FlashSchNet: Fast and Accurate Coarse-Grained Neural Network Molecular Dynamics

2026-02-13Machine Learning

Machine LearningComputational Engineering, Finance, and Science
AI summary

The authors improved a type of AI model called SchNet that helps simulate how molecules move, making it much faster and more memory-efficient on GPUs. They did this by carefully managing how data moves inside the GPU, combining multiple steps to avoid repeating work, and using smart math tricks that reduce memory use without losing accuracy. Their new system, FlashSchNet, runs simulations faster than both the previous AI model and traditional methods, while keeping the same quality. This means researchers can simulate molecular dynamics more efficiently using GPUs.

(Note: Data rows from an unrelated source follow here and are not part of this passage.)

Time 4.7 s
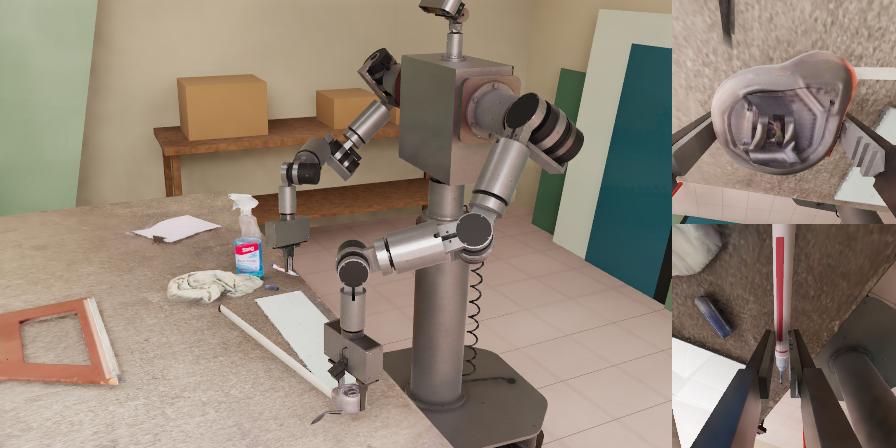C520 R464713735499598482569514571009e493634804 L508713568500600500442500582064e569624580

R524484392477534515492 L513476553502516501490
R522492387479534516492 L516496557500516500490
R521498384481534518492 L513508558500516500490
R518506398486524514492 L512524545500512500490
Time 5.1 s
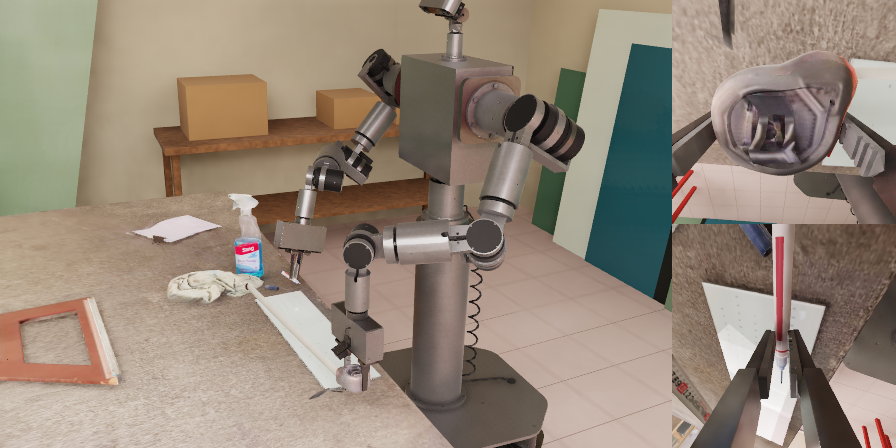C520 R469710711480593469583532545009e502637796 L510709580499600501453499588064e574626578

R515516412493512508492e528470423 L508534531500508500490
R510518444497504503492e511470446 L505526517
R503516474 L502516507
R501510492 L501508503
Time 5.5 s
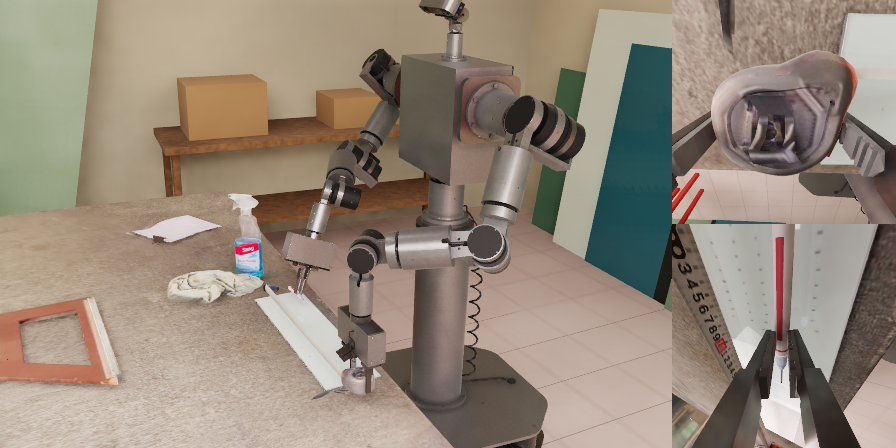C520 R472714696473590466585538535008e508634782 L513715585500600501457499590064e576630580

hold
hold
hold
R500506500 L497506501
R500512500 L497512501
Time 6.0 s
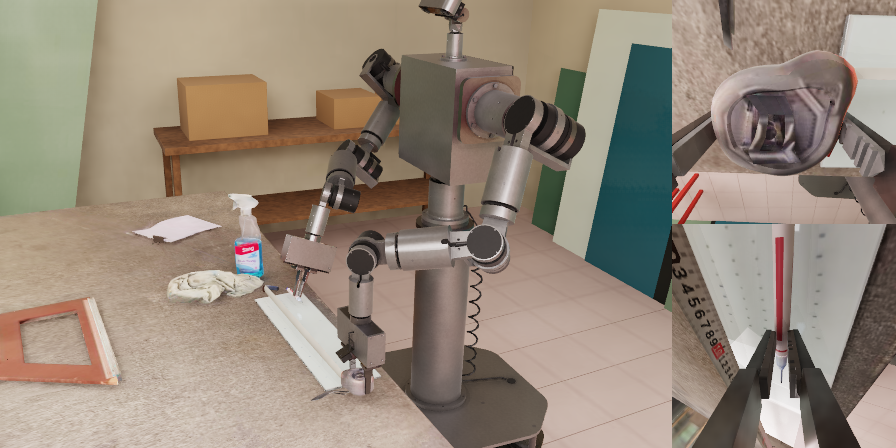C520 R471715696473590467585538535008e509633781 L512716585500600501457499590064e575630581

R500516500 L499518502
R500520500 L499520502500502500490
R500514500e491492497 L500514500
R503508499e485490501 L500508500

Graph Neural NetworksMolecular DynamicsSchNetGPU MemoryRadial Basis FunctionsMessage PassingQuantizationHigh-Bandwidth MemoryProtein Coarse-GrainingSimulation Throughput
Authors
Pingzhi Li, Hongxuan Li, Zirui Liu, Xingcheng Lin, Tianlong Chen
Abstract
Graph neural network (GNN) potentials such as SchNet improve the accuracy and transferability of molecular dynamics (MD) simulation by learning many-body interactions, but remain slower than classical force fields due to fragmented kernels and memory-bound pipelines that underutilize GPUs. We show that a missing principle is making GNN-MD IO-aware, carefully accounting for reads and writes between GPU high-bandwidth memory (HBM) and on-chip SRAM. We present FlashSchNet, an efficient and accurate IO-aware SchNet-style GNN-MD framework built on four techniques: (1) flash radial basis, which fuses pairwise distance computation, Gaussian basis expansion, and cosine envelope into a single tiled pass, computing each distance once and reusing it across all basis functions; (2) flash message passing, which fuses cutoff, neighbor gather, filter multiplication, and reduction to avoid materializing edge tensors in HBM; (3) flash aggregation, which reformulates scatter-add via CSR segment reduce, reducing atomic writes by a factor of feature dimension and enabling contention-free accumulation in both forward and backward passes; (4) channel-wise 16-bit quantization that exploits the low per-channel dynamic range in SchNet MLP weights to further improve throughput with negligible accuracy loss. On a single NVIDIA RTX PRO 6000, FlashSchNet achieves 1000 ns/day aggregate simulation throughput over 64 parallel replicas on coarse-grained (CG) protein containing 269 beads (6.5x faster than CGSchNet baseline with 80% reduction of peak memory), surpassing classical force fields (e.g. MARTINI) while retaining SchNet-level accuracy and transferability.